Andrew Park, Elicia Maine

Simon Fraser University, Canada

Drawing on and contributing to the Open Innovation literature, our study explores the boundary conditions of the effectiveness of Open Innovation strategies within emerging innovation ecosystems. Namely, we propose a relationship between the use of Open Innovation by emergent Personalized Medicine firms in British Columbia and their value outputs.
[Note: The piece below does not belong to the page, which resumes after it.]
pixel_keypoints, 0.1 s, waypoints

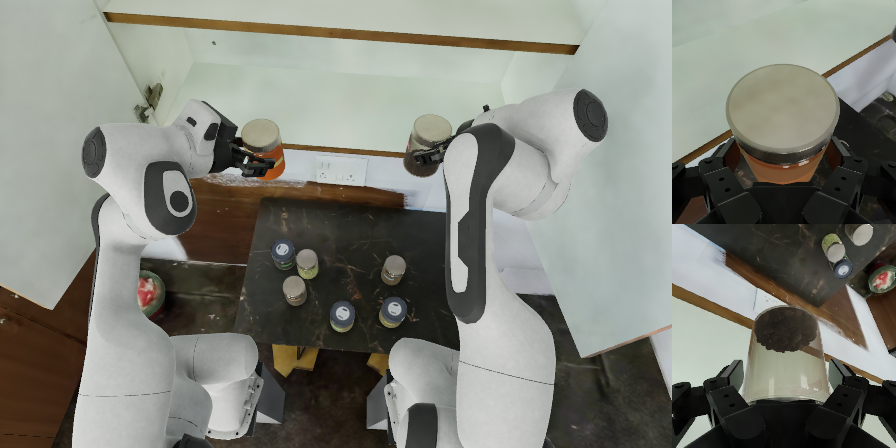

We test our hypothesis empirically by quantifying the use of the Open Innovation mechanisms of Selective Revealing, Strategic Timing and Strategic Partnering by each of the firms in our sample, categorized by level of uncertainty, and comparing them to the value output of each of these firms. We find Open Innovation activities have a positive effect on value outputs for Personalized Medicine firms. Additionally, firms who operate in environments of high uncertainty and who employ these Open Innovation mechanisms enjoy higher value outputs than firms who operate in environments of low uncertainty. Thus, we argue that Open Innovation plays an important role in stimulating the economic performance of emerging science-based ecosystems.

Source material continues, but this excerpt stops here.